Selon vous, comment le commerce de détail doit-il faire face à la popularité croissante de l'e-commerce ?
Nicolas Damman : « L'e-commerce n'est évidemment pas nouveau. Les premières boutiques en ligne datent d'il y a vingt ans et les magasins physiques restent d'actualité. La stratégie de commerce de détail se veut clairement omnicanale. »
Jan De Nys : « La grande révolution réside dans l'émergence de formes mixtes. J'entends par exemple que chez Vandenborre, le Click&Collect représente désormais 28 % de leur activité depuis la réouverture des magasins. Cela signifie que le consommateur qui en a assez d'attendre son colis à la maison va le chercher lui-même en magasin. Ces personnes sont donc prêtes à faire le déplacement avec la certitude que le produit est disponible. Avantages pour le magasin : pas de frais de transport, pas de risque d'endommagement et les vendeurs sont poussés à vendre des accessoires. C'est une branche très rentable. »
Nicolas Damman : « Le détaillant de demain est celui qui conjugue parfaitement magasin physique et numérique. Le client cherche une expérience d'achat qui se prolonge sur le plan digital. Par exemple, vous remplissez un panier en ligne pendant la semaine, vous rendez en magasin le samedi, y trouvez ces pièces dans votre taille, achetez d'autres articles également et, choisissez à la caisse de les retirer immédiatement ou de vous les faire livrer à domicile. »
Peut-on dire que nous sommes des consommateurs gâtés ?
Jan De Nys : « Sûrement, mais cela tient aussi au fait que nous ne payons pas tous les coûts. La livraison gratuite est une évidence pour bien des personnes, mais cela va changer. Il s'agit d'un mouvement social lié au changement climatique, dont nous devrons également assumer les coûts. »
« D'autre part, l'histoire numérique profite aussi largement aux détaillants. Ils sont en mesure de recueillir une masse d'informations sur leurs clients et d'adapter leur communication et leurs ventes en ce sens. »

L'inoccupation des locaux commerciaux est donc un sujet brûlant depuis quelque temps. Quel est votre avis ?
Nicolas Beaussillon : « L'emplacement d'un local ou d'un centre commercial a son importance, mais le gestionnaire aussi.

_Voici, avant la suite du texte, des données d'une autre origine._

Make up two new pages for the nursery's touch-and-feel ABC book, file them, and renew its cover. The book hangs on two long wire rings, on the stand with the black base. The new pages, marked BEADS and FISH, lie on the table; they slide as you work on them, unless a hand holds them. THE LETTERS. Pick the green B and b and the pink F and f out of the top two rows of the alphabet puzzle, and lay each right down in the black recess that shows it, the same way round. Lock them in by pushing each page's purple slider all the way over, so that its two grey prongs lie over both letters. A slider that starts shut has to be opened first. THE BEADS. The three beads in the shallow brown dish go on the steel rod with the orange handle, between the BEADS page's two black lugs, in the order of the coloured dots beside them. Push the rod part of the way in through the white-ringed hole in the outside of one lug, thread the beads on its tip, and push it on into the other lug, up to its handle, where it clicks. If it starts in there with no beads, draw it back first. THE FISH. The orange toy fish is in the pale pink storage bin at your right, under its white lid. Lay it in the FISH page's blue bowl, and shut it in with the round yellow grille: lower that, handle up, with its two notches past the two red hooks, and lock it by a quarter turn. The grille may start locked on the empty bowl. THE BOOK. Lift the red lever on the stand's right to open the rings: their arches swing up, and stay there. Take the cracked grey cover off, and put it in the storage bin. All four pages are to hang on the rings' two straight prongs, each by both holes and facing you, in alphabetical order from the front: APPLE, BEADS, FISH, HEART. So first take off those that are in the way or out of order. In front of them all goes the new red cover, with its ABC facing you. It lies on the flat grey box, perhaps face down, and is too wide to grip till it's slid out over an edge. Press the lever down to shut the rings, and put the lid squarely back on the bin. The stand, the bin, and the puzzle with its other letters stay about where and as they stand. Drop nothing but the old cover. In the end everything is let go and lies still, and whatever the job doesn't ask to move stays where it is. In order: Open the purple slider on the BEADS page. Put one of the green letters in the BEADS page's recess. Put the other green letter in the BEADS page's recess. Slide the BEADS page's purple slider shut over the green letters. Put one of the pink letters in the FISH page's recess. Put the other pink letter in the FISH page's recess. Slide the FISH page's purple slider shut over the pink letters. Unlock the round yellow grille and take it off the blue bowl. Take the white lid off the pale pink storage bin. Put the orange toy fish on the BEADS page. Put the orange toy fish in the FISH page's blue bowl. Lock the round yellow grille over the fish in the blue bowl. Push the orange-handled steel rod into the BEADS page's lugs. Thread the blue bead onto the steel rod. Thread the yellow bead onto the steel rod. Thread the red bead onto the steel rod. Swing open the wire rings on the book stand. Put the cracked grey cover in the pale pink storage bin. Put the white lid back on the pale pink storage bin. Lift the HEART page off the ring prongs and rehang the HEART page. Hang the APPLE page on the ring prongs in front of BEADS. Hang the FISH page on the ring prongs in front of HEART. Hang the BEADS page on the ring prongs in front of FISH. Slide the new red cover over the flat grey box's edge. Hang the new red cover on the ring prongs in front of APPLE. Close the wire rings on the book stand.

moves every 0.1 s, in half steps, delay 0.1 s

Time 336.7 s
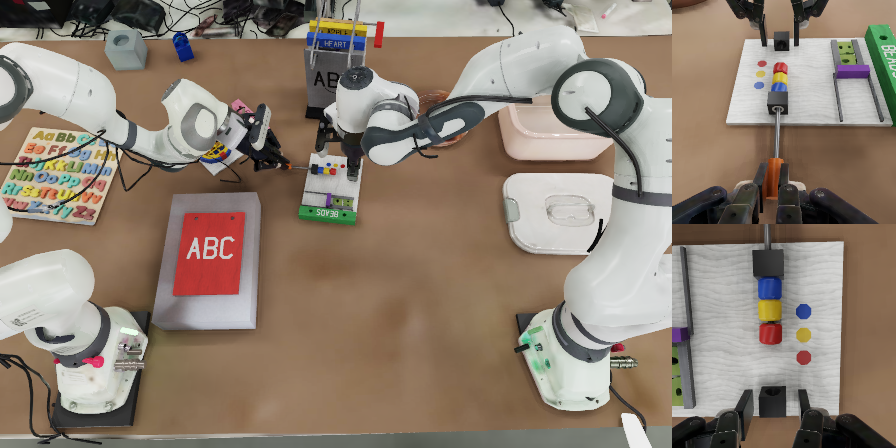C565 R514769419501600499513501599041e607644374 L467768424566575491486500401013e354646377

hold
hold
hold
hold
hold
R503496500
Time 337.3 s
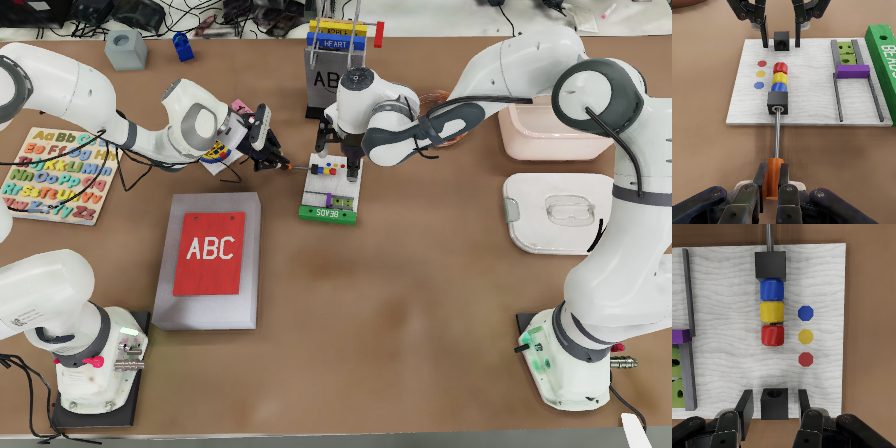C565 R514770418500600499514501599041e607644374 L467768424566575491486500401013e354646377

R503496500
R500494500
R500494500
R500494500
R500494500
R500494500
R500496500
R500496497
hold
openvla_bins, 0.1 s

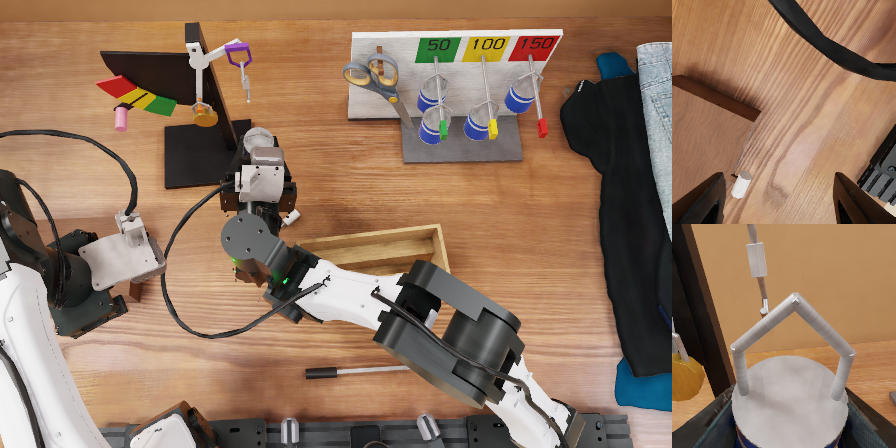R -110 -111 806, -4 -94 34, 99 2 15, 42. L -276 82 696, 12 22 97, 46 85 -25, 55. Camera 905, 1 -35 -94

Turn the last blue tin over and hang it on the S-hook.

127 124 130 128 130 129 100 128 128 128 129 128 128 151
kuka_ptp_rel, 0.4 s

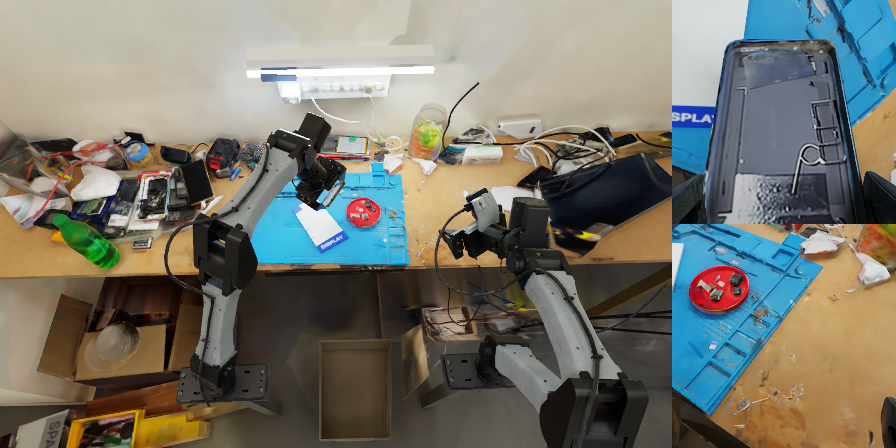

Le propriétaire d'une série de magasins en périphérie par exemple, peut proposer un mélange intéressant de commerçants et jouer sur les prix. Voilà la différence avec les propriétaires de ceux en centres-villes, qui ne détiennent souvent qu'un seul local commercial. »
Jan De Nys : « Les magasins indépendants, tels que les magasins de jouets ou d'électroménager, ont été évincés du centre-ville par les grandes chaînes de magasins de mode qui prospéraient à l'époque. Ils ne reviendront plus. Il ne faut pas sous-estimer la disparition d'une grande partie de la diversité des centres-villes. »
Nicolas Damman : « Les loyers des centres commerciaux et des magasins en périphérie restent assez stables. Nous constatons récemment une baisse des prix essentiellement dans les centres-villes. Tout le monde avait le sentiment que les prix étaient trop élevés et nous assistons maintenant à une correction normale. J'espère sincèrement que cette baisse soit également source d'opportunités pour les petits commerces. »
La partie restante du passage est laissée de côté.